Welcome to a special edition of LOST IN TRANSLATION! With the first of Funimation’s Simuldubs coming out this week, I thought it best to take time and analyze how they compare to their subbed counterparts. As such this won’t be a retread of the first episodes, just a quick look at how the dubs hold up.
Let’s get started!
The first of the dubs to premiere, AC is shaping to be a fairly competent dub if the first episode is any indication. Sonny Strait voices Korosensei and has a great first outing. He captures the craziness needed and even the serious moments he shines. Lindsey Siedel does a good job of portraying Nagisa’s more low key nature and the rest of the cast seems to be having fun with the material despite a few hiccups here and there.

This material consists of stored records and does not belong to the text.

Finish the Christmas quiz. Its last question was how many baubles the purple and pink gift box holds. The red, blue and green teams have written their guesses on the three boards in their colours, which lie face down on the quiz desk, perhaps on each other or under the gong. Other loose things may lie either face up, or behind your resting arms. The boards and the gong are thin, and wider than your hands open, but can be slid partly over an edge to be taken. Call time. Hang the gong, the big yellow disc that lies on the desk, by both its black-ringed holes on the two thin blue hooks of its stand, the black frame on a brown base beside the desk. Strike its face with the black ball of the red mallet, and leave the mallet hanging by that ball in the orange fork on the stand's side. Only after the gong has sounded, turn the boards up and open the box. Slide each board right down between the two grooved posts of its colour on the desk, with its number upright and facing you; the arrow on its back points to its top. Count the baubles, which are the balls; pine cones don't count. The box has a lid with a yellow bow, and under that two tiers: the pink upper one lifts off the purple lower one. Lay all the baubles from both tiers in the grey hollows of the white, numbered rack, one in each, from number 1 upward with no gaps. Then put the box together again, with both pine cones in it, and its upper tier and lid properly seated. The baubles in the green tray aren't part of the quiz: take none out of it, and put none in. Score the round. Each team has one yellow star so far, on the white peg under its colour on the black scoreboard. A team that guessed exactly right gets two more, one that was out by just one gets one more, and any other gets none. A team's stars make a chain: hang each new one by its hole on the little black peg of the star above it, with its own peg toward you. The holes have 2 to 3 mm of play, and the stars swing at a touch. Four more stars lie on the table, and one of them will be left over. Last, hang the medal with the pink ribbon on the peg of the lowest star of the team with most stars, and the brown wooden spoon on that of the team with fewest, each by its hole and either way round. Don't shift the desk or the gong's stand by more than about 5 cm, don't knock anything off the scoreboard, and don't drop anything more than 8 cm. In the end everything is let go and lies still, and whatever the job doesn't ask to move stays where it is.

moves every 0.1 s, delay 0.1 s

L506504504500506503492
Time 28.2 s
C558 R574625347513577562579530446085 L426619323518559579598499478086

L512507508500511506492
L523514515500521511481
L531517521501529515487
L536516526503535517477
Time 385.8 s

While one of the more diverse dubs in terms of casting, Death Parade still captures the creepy and menacing overtones in it’s first episode. Alex Organ, while not as deep as his Japanese counterpart, still does a fairly good job as Decim; keeping the spirit of the character but not making him too expressive. Eric Vale and Trina Nishimura do pretty well as Takeshi and Machiko respectively, more so Nishimura when it comes to the more emotional scenes. We also meet Nona and Onna this episode who are voiced by Jad Saxton and Jamie Marchi respectively. FOr the few lines they have this episode they do fairly well, but we’ll get to hear more of them in episode two.
TOKYO GHOUL ROOT A
Easily the best out of the three premieres, Tokyo Ghoul Root A first episode boasts a cast who seem to already be familiar with the show and it’s characters. I admit that Austin Tindle was not my first choice as Kaneki, but I was pleasant surprised by his performance as the morose half-ghoul. Seeing as how this happens just after season one, Tindle does a good job of portraying Knaeki in his newly tortured state. Brina Palencia portrays Touka very well for the few lines and reactions she has and Todd Haberkorn also does well as Ayato. Both of them already seeming to show familiarity with their characters. J. Michael Tatum also had a great first showing as Tsukiyama, and to the dubs credit Tsukiyama’s occasional french sounds much better here than in the original Japanese track.